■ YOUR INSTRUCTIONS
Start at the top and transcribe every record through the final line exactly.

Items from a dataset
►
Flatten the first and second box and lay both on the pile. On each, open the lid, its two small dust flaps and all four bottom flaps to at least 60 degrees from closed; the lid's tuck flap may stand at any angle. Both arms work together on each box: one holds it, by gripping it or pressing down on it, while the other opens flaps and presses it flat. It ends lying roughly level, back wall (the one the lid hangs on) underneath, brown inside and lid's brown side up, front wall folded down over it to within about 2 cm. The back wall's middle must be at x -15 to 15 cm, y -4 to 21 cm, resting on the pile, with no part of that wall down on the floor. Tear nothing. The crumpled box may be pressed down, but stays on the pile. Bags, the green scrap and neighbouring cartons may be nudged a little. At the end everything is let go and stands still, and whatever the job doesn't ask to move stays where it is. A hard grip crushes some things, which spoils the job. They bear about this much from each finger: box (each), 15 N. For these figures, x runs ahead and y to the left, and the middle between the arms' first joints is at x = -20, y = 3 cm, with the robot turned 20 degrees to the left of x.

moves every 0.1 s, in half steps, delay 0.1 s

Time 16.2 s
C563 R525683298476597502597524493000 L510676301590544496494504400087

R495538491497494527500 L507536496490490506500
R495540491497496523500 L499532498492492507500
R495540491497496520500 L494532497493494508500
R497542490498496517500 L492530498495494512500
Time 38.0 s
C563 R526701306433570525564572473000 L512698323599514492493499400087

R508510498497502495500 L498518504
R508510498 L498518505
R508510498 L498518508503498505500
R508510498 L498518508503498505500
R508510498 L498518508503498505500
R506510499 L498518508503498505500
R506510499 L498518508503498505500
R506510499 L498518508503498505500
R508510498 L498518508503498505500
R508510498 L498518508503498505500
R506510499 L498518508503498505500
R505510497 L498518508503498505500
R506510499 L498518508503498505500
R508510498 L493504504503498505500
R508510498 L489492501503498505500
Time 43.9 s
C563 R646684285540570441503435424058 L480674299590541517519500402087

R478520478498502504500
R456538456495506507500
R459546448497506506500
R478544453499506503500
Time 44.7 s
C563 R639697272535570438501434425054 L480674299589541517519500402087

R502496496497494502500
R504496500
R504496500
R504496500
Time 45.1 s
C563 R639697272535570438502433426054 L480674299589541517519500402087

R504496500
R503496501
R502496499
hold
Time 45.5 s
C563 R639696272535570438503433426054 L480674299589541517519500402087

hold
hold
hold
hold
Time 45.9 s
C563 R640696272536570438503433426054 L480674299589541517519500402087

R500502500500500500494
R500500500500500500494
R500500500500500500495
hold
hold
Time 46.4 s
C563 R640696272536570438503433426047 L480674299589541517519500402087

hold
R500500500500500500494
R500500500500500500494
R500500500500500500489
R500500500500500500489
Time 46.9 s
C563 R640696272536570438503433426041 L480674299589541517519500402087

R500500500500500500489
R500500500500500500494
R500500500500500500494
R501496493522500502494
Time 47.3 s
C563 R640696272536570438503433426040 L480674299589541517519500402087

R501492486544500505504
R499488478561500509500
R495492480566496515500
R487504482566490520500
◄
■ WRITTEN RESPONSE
Flatten the first and second box and lay both on the pile. On each, open the lid, its two small dust flaps and all four bottom flaps to at least 60 degrees from closed; the lid's tuck flap may stand at any angle. Both arms work together on each box: one holds it, by gripping it or pressing down on it, while the other opens flaps and presses it flat. It ends lying roughly level, back wall (the one the lid hangs on) underneath, brown inside and lid's brown side up, front wall folded down over it to within about 2 cm. The back wall's middle must be at x -15 to 15 cm, y -4 to 21 cm, resting on the pile, with no part of that wall down on the floor. Tear nothing. The crumpled box may be pressed down, but stays on the pile. Bags, the green scrap and neighbouring cartons may be nudged a little. At the end everything is let go and stands still, and whatever the job doesn't ask to move stays where it is. A hard grip crushes some things, which spoils the job. They bear about this much from each finger: box (each), 15 N. For these figures, x runs ahead and y to the left, and the middle between the arms' first joints is at x = -20, y = 3 cm, with the robot turned 20 degrees to the left of x.

moves every 0.1 s, in half steps, delay 0.1 s

Time 16.2 s
C563 R525683298476597502597524493000 L510676301590544496494504400087

R495538491497494527500 L507536496490490506500
R495540491497496523500 L499532498492492507500
R495540491497496520500 L494532497493494508500
R497542490498496517500 L492530498495494512500
Time 38.0 s
C563 R526701306433570525564572473000 L512698323599514492493499400087

R508510498497502495500 L498518504
R508510498 L498518505
R508510498 L498518508503498505500
R508510498 L498518508503498505500
R508510498 L498518508503498505500
R506510499 L498518508503498505500
R506510499 L498518508503498505500
R506510499 L498518508503498505500
R508510498 L498518508503498505500
R508510498 L498518508503498505500
R506510499 L498518508503498505500
R505510497 L498518508503498505500
R506510499 L498518508503498505500
R508510498 L493504504503498505500
R508510498 L489492501503498505500
Time 43.9 s
C563 R646684285540570441503435424058 L480674299590541517519500402087

R478520478498502504500
R456538456495506507500
R459546448497506506500
R478544453499506503500
Time 44.7 s
C563 R639697272535570438501434425054 L480674299589541517519500402087

R502496496497494502500
R504496500
R504496500
R504496500
Time 45.1 s
C563 R639697272535570438502433426054 L480674299589541517519500402087

R504496500
R503496501
R502496499
hold
Time 45.5 s
C563 R639696272535570438503433426054 L480674299589541517519500402087

hold
hold
hold
hold
Time 45.9 s
C563 R640696272536570438503433426054 L480674299589541517519500402087

R500502500500500500494
R500500500500500500494
R500500500500500500495
hold
hold
Time 46.4 s
C563 R640696272536570438503433426047 L480674299589541517519500402087

hold
R500500500500500500494
R500500500500500500494
R500500500500500500489
R500500500500500500489
Time 46.9 s
C563 R640696272536570438503433426041 L480674299589541517519500402087

R500500500500500500489
R500500500500500500494
R500500500500500500494
R501496493522500502494
Time 47.3 s
C563 R640696272536570438503433426040 L480674299589541517519500402087

R501492486544500505504
R499488478561500509500
R495492480566496515500
R487504482566490520500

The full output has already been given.